La peste, al igual que en otras agrupaciones de ciudadanos hizo acto de presencia en la cárcel; los reclusos encendidos de amora y de fe, percibiendo en donde podían hallar remedio para tamaña desventura, acogieron con entusiasmo la idea, concebida por uno de ellos, de sacar en procesion la imagen del Nazareno que se venerava en el inmediato convento, seguros de que con ello atraerían la proteccion del Cielo sobre la Ciudad.
Pero la autoridad permaneció indiferentea la suplica y el ansiado permiso les fue denegado.
Entonces, enardecidos de fe, se sublevaron, en una sublevacion silenciosa, que se redujo principalmente a hacer ineficaz la custodia de los guardianes.
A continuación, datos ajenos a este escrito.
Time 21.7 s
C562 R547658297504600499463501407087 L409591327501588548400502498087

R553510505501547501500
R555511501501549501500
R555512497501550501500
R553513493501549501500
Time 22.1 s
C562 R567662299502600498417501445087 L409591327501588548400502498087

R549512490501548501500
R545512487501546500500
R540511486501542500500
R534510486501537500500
Fantasmas de sí mismos, a quienes el delito mantenía al margen de la sociedad, sin despojarse de los grilletes y cadenas, salieron a la calle, se trasladaron a la inmediata iglesia, se apoderaron dela imagen de Jesus El Rico conservada en su capilla y, en su divina locura, la llevaron en triunfo por los lugares mas afectados por la epidemia.
Finalizada la procesion, devolvieron la imagen a la iglesia y, acompañados de un público que les contemplaba absorto, contritos y reverenciosos, tornaron a la cárcel sin que ni uno solo se hubiese aprovechado del suceso para huir.
La ciudad entera fue testigo del prodigio, y de que la epidemia que amenazaba con acabar con la vida de todos, repentinamente desapareció.
El Rey Carlos II concedió la prerrogativa que cada Miercoles Santo, un preso quedase en libertad.
Esta tradicion dura hasta nuestros días. En la noche del Miercoles Santo, Nuestro Padre Jesus el Rico, concede la libertad a un preso, el cual le acompaña durante toda la procesion en señal de agradecimiento.